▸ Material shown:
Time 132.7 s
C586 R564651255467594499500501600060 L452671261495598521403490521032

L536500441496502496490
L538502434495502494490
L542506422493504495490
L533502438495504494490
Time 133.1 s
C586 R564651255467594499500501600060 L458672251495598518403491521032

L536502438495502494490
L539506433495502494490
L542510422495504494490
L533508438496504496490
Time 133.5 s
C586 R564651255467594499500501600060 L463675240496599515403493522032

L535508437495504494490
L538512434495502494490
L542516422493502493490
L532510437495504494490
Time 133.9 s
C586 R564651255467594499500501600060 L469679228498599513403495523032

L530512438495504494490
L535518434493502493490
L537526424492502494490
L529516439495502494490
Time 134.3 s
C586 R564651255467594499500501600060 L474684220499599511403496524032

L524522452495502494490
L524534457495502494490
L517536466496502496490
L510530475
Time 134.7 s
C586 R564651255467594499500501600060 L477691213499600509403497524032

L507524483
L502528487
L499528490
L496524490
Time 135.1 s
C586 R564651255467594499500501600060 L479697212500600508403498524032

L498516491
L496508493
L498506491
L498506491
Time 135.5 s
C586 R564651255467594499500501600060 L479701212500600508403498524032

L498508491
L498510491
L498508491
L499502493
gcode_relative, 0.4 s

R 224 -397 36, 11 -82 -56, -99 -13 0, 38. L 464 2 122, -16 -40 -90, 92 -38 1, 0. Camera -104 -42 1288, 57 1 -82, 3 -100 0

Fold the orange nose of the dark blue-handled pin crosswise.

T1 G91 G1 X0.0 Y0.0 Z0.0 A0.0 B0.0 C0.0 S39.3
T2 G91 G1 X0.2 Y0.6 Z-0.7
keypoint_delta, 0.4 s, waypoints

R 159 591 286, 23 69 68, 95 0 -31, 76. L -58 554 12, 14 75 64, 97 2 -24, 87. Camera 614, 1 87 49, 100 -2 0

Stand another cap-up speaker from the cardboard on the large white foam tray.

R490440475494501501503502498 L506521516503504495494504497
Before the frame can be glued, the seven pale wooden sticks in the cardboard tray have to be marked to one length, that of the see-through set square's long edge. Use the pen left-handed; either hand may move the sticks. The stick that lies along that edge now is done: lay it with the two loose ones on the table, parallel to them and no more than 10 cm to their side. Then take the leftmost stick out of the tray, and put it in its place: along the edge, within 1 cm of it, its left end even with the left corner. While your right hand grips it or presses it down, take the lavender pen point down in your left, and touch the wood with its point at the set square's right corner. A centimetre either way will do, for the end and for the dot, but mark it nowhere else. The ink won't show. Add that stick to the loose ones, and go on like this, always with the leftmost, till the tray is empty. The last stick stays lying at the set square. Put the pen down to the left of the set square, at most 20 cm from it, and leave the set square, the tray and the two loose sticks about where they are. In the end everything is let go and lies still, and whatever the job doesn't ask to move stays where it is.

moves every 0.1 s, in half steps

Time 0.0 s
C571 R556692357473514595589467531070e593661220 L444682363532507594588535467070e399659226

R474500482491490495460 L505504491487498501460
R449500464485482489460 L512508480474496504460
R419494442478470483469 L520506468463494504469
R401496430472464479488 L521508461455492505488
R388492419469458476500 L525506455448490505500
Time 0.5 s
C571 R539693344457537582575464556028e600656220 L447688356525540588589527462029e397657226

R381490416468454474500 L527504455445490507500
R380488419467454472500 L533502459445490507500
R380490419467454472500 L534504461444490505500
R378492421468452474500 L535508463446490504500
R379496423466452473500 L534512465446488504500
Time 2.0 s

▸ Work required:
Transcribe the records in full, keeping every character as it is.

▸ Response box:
Time 132.7 s
C586 R564651255467594499500501600060 L452671261495598521403490521032

L536500441496502496490
L538502434495502494490
L542506422493504495490
L533502438495504494490
Time 133.1 s
C586 R564651255467594499500501600060 L458672251495598518403491521032

L536502438495502494490
L539506433495502494490
L542510422495504494490
L533508438496504496490
Time 133.5 s
C586 R564651255467594499500501600060 L463675240496599515403493522032

L535508437495504494490
L538512434495502494490
L542516422493502493490
L532510437495504494490
Time 133.9 s
C586 R564651255467594499500501600060 L469679228498599513403495523032

L530512438495504494490
L535518434493502493490
L537526424492502494490
L529516439495502494490
Time 134.3 s
C586 R564651255467594499500501600060 L474684220499599511403496524032

L524522452495502494490
L524534457495502494490
L517536466496502496490
L510530475
Time 134.7 s
C586 R564651255467594499500501600060 L477691213499600509403497524032

L507524483
L502528487
L499528490
L496524490
Time 135.1 s
C586 R564651255467594499500501600060 L479697212500600508403498524032

L498516491
L496508493
L498506491
L498506491
Time 135.5 s
C586 R564651255467594499500501600060 L479701212500600508403498524032

L498508491
L498510491
L498508491
L499502493
gcode_relative, 0.4 s

R 224 -397 36, 11 -82 -56, -99 -13 0, 38. L 464 2 122, -16 -40 -90, 92 -38 1, 0. Camera -104 -42 1288, 57 1 -82, 3 -100 0

Fold the orange nose of the dark blue-handled pin crosswise.

T1 G91 G1 X0.0 Y0.0 Z0.0 A0.0 B0.0 C0.0 S39.3
T2 G91 G1 X0.2 Y0.6 Z-0.7
keypoint_delta, 0.4 s, waypoints

R 159 591 286, 23 69 68, 95 0 -31, 76. L -58 554 12, 14 75 64, 97 2 -24, 87. Camera 614, 1 87 49, 100 -2 0

Stand another cap-up speaker from the cardboard on the large white foam tray.

R490440475494501501503502498 L506521516503504495494504497
Before the frame can be glued, the seven pale wooden sticks in the cardboard tray have to be marked to one length, that of the see-through set square's long edge. Use the pen left-handed; either hand may move the sticks. The stick that lies along that edge now is done: lay it with the two loose ones on the table, parallel to them and no more than 10 cm to their side. Then take the leftmost stick out of the tray, and put it in its place: along the edge, within 1 cm of it, its left end even with the left corner. While your right hand grips it or presses it down, take the lavender pen point down in your left, and touch the wood with its point at the set square's right corner. A centimetre either way will do, for the end and for the dot, but mark it nowhere else. The ink won't show. Add that stick to the loose ones, and go on like this, always with the leftmost, till the tray is empty. The last stick stays lying at the set square. Put the pen down to the left of the set square, at most 20 cm from it, and leave the set square, the tray and the two loose sticks about where they are. In the end everything is let go and lies still, and whatever the job doesn't ask to move stays where it is.

moves every 0.1 s, in half steps

Time 0.0 s
C571 R556692357473514595589467531070e593661220 L444682363532507594588535467070e399659226

R474500482491490495460 L505504491487498501460
R449500464485482489460 L512508480474496504460
R419494442478470483469 L520506468463494504469
R401496430472464479488 L521508461455492505488
R388492419469458476500 L525506455448490505500
Time 0.5 s
C571 R539693344457537582575464556028e600656220 L447688356525540588589527462029e397657226

R381490416468454474500 L527504455445490507500
R380488419467454472500 L533502459445490507500
R380490419467454472500 L534504461444490505500
R378492421468452474500 L535508463446490504500
R379496423466452473500 L534512465446488504500
Time 2.0 s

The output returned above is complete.